自らを犠牲にしようとも帝国の民の為と荒波にも立ち向かう自己犠牲の精神。
なんと立派か。
なんと偉大か。
「も、、、申し訳ございませんでした。」
メイドは涙を流してオーレリアに頭を下げた。
するとオーレリアは困ったような顔を浮かべると顔をあげ、周りの執事やメイド達に顔を向けると言った。

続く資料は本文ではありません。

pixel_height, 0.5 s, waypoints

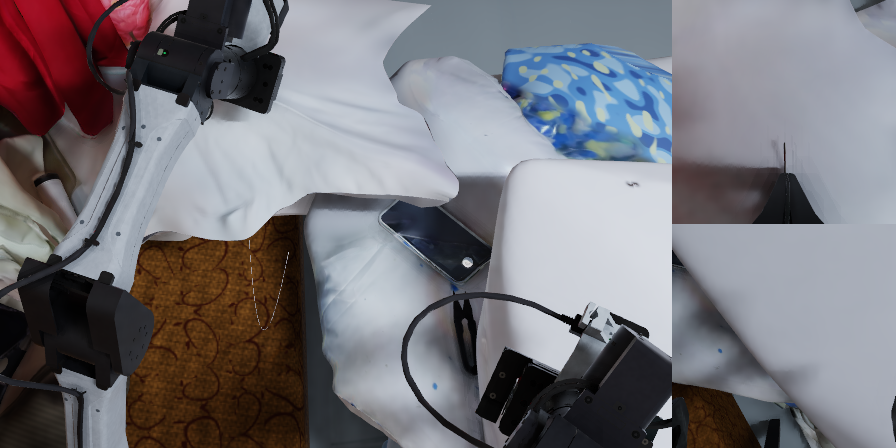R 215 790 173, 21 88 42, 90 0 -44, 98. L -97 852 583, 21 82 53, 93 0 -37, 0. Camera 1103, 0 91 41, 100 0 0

「誰も貴方を責めることはありません。皆も同じです。こんな事で、責める必要はないでしょう?だって、貴方達は皆一生懸命に仕事をしているだけ。誰にでも過ちはあるわ。」
あぁ、神は女神を降ろし給うた。
貴方達は仕事をしているだけ。
自分を責める必要はない。
過ちは誰にでもある。
暗部である彼等は、片付けを済ませると部屋から下がり初めて涙を流した。
心の奥底ではずっと自分達の生き方に苦しんできていた。
それが今日、心から溢れ出た。
彼等はこの日、帝国を裏切ることを決めた。
我等の心はオーレリア皇女殿下と共に。
帝国の暗部であり暗殺部隊はこの日を持って満場一致でオーレリア皇女に忠誠を誓う事と決めた。そしてこの日よりカモフラージュとして暗殺行動は続けるが帝国に留まるアルバスと内通し、暗躍していく。
皇女殿下は光の栄光ある道を。
それを支えるのが暗部である我等が努め。
オーレリアは小さくため息をつきながら、先程のメイドが毒入りのお茶を素手で触らなくて良かったとほっとしていた。どんな毒か分からない以上、素手で触るのは避けた方がいい。
それにしても、と思う。
あんなにも震えるとは、メイド長はそんなにも怖いのだろうかと不安になった。
この日、オーレリア皇女の意志とは関係なく、彼女を影から支える暗部が生まれた。
名付けておきながら、ガデスダークサイド(笑)ってなりました。